The Gulf Cooperation Council (GCC) market for non-woven, felt and coated textile garments is projected to maintain an upward trajectory in consumption over the next decade, driven by rising demand across the region. According to forecasts, market performance is expected to slow slightly but still expand at a compound annual growth rate (CAGR) of 1.1% between 2024 and 2035. By the end of that period, total market volume is anticipated to reach twenty-two million units.
In value terms, the market is forecast to grow at a CAGR of 4.3% during the same period, with the market value projected to reach US $ 2.7 billion at nominal wholesale prices by 2035.
Saudi Arabia, with consumption of thirteen million units, remains the largest market in the region, accounting for 68% of total volume. Its demand was more than five times higher than that of Qatar, the second-largest consumer, which recorded 2.8 million units. Oman ranked third, with 1.5 million units and a 7.7% share of total consumption.
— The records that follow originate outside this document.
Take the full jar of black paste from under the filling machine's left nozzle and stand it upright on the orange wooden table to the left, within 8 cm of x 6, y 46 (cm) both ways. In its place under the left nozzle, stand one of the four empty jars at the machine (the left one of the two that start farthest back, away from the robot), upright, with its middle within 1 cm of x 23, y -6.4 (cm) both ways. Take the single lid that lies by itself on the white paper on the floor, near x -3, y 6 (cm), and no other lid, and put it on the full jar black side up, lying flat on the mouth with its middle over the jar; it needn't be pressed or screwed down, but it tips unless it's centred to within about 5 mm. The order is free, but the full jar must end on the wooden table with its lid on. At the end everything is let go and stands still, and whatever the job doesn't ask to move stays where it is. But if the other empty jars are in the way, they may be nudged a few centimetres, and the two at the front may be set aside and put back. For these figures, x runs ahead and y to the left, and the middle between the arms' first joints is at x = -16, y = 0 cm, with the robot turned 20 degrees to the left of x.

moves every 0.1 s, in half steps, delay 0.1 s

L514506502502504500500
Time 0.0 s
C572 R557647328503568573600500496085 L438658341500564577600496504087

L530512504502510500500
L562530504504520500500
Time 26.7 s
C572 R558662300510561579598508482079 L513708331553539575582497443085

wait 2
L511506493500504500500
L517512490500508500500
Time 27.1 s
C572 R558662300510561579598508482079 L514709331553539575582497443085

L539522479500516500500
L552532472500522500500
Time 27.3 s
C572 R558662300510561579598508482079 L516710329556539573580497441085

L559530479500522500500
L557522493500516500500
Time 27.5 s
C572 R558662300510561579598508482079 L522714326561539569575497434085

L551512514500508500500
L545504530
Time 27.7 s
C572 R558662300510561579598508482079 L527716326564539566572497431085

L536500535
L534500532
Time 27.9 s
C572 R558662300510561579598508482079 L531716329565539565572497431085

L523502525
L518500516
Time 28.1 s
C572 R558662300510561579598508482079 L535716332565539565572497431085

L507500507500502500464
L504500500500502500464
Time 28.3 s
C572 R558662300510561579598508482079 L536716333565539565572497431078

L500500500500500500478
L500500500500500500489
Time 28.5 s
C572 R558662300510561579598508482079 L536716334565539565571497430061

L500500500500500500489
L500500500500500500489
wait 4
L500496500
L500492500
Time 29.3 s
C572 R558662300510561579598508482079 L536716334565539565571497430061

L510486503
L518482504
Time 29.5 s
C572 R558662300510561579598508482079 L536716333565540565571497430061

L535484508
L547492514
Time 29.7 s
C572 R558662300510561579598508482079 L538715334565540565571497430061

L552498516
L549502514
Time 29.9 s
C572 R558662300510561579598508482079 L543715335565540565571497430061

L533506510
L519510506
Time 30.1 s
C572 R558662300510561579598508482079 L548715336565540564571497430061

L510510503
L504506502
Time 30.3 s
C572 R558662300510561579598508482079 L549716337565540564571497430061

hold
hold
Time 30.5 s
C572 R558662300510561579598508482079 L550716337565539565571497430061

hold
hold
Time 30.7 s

In terms of value, Saudi Arabia also led the market with consumption worth US $ 1 billion, followed by Qatar at US $ 400 million and the United Arab Emirates in third place.
Qatar was the largest importer, bringing in around 2.8 million units, representing 49% of all imports. Saudi Arabia followed with 1.23 million units, trailed by Oman with 671,000 units, the United Arab Emirates with 528,000 units and Bahrain with 260,000 units. Collectively, these countries accounted for close to 47% of GCC imports, while Kuwait imported 249,000 units.
Measured by value, the United Arab Emirates, Saudi Arabia and Oman were the top importing markets, with imports worth US $ 98 million, US $ 98 million and US $ 19 million respectively. Together, they represented 91% of total imports. Qatar, Bahrain and Kuwait made up the remaining 9.1%.